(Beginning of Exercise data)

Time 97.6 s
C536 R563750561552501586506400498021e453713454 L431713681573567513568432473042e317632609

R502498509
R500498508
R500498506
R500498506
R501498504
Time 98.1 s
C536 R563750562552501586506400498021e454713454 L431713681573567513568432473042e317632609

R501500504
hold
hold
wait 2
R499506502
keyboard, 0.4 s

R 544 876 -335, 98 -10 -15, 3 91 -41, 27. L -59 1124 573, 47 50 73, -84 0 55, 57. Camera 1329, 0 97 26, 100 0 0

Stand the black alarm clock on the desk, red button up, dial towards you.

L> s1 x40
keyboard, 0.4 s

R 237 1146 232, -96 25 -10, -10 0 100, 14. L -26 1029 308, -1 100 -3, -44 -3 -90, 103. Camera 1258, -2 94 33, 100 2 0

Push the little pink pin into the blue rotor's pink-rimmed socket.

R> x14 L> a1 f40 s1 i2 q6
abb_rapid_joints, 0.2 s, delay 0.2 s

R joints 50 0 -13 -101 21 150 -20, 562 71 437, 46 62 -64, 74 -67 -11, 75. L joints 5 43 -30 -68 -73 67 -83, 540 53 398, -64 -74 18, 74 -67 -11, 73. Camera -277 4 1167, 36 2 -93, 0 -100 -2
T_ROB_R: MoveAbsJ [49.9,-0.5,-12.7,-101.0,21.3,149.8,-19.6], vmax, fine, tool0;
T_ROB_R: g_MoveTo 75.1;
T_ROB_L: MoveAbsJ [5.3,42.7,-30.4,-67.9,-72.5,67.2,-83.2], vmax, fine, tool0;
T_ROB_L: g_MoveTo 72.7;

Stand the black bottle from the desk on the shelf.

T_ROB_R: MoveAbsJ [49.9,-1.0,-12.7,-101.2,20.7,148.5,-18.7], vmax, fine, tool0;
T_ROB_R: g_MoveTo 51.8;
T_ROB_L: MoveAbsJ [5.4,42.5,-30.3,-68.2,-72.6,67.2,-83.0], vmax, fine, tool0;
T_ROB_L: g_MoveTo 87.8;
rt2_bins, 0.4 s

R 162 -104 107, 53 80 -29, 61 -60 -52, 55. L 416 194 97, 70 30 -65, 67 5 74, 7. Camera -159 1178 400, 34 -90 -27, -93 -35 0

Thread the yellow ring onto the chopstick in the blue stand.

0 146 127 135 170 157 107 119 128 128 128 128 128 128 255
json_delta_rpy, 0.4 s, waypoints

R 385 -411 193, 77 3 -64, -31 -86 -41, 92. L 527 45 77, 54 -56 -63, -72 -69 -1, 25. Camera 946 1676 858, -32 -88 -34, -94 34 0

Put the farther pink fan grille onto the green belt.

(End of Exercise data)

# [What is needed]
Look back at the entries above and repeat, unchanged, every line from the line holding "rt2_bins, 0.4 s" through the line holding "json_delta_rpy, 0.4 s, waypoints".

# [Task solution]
rt2_bins, 0.4 s

R 162 -104 107, 53 80 -29, 61 -60 -52, 55. L 416 194 97, 70 30 -65, 67 5 74, 7. Camera -159 1178 400, 34 -90 -27, -93 -35 0

Thread the yellow ring onto the chopstick in the blue stand.

0 146 127 135 170 157 107 119 128 128 128 128 128 128 255
json_delta_rpy, 0.4 s, waypoints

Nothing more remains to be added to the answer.